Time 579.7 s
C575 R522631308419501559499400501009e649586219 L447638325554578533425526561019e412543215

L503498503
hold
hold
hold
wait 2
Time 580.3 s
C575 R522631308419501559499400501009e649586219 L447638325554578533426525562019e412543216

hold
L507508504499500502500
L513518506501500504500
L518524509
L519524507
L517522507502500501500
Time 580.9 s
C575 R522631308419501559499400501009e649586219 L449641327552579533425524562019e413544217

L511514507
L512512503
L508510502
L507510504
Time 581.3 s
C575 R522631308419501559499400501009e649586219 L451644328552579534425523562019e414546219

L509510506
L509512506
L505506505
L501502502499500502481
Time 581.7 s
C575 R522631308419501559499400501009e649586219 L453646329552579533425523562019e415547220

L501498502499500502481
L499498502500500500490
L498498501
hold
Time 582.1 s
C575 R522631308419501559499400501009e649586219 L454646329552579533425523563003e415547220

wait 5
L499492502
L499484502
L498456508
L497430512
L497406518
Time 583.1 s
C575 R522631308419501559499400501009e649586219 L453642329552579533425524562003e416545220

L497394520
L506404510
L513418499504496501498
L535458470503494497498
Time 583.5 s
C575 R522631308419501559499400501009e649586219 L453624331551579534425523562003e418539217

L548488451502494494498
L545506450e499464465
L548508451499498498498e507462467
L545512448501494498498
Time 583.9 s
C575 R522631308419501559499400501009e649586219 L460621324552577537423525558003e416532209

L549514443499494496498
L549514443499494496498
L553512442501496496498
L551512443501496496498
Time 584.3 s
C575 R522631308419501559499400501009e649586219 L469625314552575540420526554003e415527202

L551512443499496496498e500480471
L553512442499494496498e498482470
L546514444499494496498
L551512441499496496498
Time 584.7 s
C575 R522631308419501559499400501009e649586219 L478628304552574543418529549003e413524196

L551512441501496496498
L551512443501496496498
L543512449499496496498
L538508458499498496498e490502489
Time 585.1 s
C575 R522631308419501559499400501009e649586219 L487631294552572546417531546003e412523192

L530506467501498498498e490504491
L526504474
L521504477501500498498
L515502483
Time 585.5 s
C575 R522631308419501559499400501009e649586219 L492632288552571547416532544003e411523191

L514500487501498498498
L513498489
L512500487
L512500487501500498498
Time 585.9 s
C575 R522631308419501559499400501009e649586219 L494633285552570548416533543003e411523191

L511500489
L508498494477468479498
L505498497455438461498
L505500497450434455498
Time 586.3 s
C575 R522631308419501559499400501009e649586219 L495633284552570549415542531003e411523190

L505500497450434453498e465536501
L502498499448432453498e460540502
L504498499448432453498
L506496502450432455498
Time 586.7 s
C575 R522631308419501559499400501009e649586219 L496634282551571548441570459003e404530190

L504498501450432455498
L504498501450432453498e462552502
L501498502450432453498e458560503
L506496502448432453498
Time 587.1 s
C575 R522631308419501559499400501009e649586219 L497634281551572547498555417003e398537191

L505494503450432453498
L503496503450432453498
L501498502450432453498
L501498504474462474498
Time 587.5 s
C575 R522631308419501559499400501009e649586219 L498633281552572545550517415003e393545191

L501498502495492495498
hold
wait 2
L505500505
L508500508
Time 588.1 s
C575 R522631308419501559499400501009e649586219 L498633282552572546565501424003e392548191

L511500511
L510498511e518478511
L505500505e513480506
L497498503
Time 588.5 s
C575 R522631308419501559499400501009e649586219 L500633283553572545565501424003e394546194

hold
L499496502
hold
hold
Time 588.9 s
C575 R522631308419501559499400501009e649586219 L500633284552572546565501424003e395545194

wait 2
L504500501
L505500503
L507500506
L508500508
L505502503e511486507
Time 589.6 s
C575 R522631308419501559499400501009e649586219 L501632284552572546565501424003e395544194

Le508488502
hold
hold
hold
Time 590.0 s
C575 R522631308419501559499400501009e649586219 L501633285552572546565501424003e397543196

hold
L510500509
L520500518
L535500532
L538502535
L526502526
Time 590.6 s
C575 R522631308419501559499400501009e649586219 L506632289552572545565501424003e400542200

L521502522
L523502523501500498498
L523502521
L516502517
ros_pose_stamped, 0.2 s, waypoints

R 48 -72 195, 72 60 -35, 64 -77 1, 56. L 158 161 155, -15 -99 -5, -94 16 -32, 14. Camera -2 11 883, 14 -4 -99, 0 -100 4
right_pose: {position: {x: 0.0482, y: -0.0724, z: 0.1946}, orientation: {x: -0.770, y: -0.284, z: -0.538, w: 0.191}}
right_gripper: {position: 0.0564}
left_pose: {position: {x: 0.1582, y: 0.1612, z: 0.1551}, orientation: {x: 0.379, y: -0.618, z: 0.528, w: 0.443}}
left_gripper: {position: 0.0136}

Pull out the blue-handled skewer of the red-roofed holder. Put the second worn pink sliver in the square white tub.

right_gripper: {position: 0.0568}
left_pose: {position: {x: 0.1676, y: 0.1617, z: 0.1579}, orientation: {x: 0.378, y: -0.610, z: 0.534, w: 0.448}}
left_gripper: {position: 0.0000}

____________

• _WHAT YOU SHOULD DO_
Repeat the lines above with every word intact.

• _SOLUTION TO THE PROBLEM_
Time 579.7 s
C575 R522631308419501559499400501009e649586219 L447638325554578533425526561019e412543215

L503498503
hold
hold
hold
wait 2
Time 580.3 s
C575 R522631308419501559499400501009e649586219 L447638325554578533426525562019e412543216

hold
L507508504499500502500
L513518506501500504500
L518524509
L519524507
L517522507502500501500
Time 580.9 s
C575 R522631308419501559499400501009e649586219 L449641327552579533425524562019e413544217

L511514507
L512512503
L508510502
L507510504
Time 581.3 s
C575 R522631308419501559499400501009e649586219 L451644328552579534425523562019e414546219

L509510506
L509512506
L505506505
L501502502499500502481
Time 581.7 s
C575 R522631308419501559499400501009e649586219 L453646329552579533425523562019e415547220

L501498502499500502481
L499498502500500500490
L498498501
hold
Time 582.1 s
C575 R522631308419501559499400501009e649586219 L454646329552579533425523563003e415547220

wait 5
L499492502
L499484502
L498456508
L497430512
L497406518
Time 583.1 s
C575 R522631308419501559499400501009e649586219 L453642329552579533425524562003e416545220

L497394520
L506404510
L513418499504496501498
L535458470503494497498
Time 583.5 s
C575 R522631308419501559499400501009e649586219 L453624331551579534425523562003e418539217

L548488451502494494498
L545506450e499464465
L548508451499498498498e507462467
L545512448501494498498
Time 583.9 s
C575 R522631308419501559499400501009e649586219 L460621324552577537423525558003e416532209

L549514443499494496498
L549514443499494496498
L553512442501496496498
L551512443501496496498
Time 584.3 s
C575 R522631308419501559499400501009e649586219 L469625314552575540420526554003e415527202

L551512443499496496498e500480471
L553512442499494496498e498482470
L546514444499494496498
L551512441499496496498
Time 584.7 s
C575 R522631308419501559499400501009e649586219 L478628304552574543418529549003e413524196

L551512441501496496498
L551512443501496496498
L543512449499496496498
L538508458499498496498e490502489
Time 585.1 s
C575 R522631308419501559499400501009e649586219 L487631294552572546417531546003e412523192

L530506467501498498498e490504491
L526504474
L521504477501500498498
L515502483
Time 585.5 s
C575 R522631308419501559499400501009e649586219 L492632288552571547416532544003e411523191

L514500487501498498498
L513498489
L512500487
L512500487501500498498
Time 585.9 s
C575 R522631308419501559499400501009e649586219 L494633285552570548416533543003e411523191

L511500489
L508498494477468479498
L505498497455438461498
L505500497450434455498
Time 586.3 s
C575 R522631308419501559499400501009e649586219 L495633284552570549415542531003e411523190

L505500497450434453498e465536501
L502498499448432453498e460540502
L504498499448432453498
L506496502450432455498
Time 586.7 s
C575 R522631308419501559499400501009e649586219 L496634282551571548441570459003e404530190

L504498501450432455498
L504498501450432453498e462552502
L501498502450432453498e458560503
L506496502448432453498
Time 587.1 s
C575 R522631308419501559499400501009e649586219 L497634281551572547498555417003e398537191

L505494503450432453498
L503496503450432453498
L501498502450432453498
L501498504474462474498
Time 587.5 s
C575 R522631308419501559499400501009e649586219 L498633281552572545550517415003e393545191

L501498502495492495498
hold
wait 2
L505500505
L508500508
Time 588.1 s
C575 R522631308419501559499400501009e649586219 L498633282552572546565501424003e392548191

L511500511
L510498511e518478511
L505500505e513480506
L497498503
Time 588.5 s
C575 R522631308419501559499400501009e649586219 L500633283553572545565501424003e394546194

hold
L499496502
hold
hold
Time 588.9 s
C575 R522631308419501559499400501009e649586219 L500633284552572546565501424003e395545194

wait 2
L504500501
L505500503
L507500506
L508500508
L505502503e511486507
Time 589.6 s
C575 R522631308419501559499400501009e649586219 L501632284552572546565501424003e395544194

Le508488502
hold
hold
hold
Time 590.0 s
C575 R522631308419501559499400501009e649586219 L501633285552572546565501424003e397543196

hold
L510500509
L520500518
L535500532
L538502535
L526502526
Time 590.6 s
C575 R522631308419501559499400501009e649586219 L506632289552572545565501424003e400542200

L521502522
L523502523501500498498
L523502521
L516502517
ros_pose_stamped, 0.2 s, waypoints

R 48 -72 195, 72 60 -35, 64 -77 1, 56. L 158 161 155, -15 -99 -5, -94 16 -32, 14. Camera -2 11 883, 14 -4 -99, 0 -100 4
right_pose: {position: {x: 0.0482, y: -0.0724, z: 0.1946}, orientation: {x: -0.770, y: -0.284, z: -0.538, w: 0.191}}
right_gripper: {position: 0.0564}
left_pose: {position: {x: 0.1582, y: 0.1612, z: 0.1551}, orientation: {x: 0.379, y: -0.618, z: 0.528, w: 0.443}}
left_gripper: {position: 0.0136}

Pull out the blue-handled skewer of the red-roofed holder. Put the second worn pink sliver in the square white tub.

right_gripper: {position: 0.0568}
left_pose: {position: {x: 0.1676, y: 0.1617, z: 0.1579}, orientation: {x: 0.378, y: -0.610, z: 0.534, w: 0.448}}
left_gripper: {position: 0.0000}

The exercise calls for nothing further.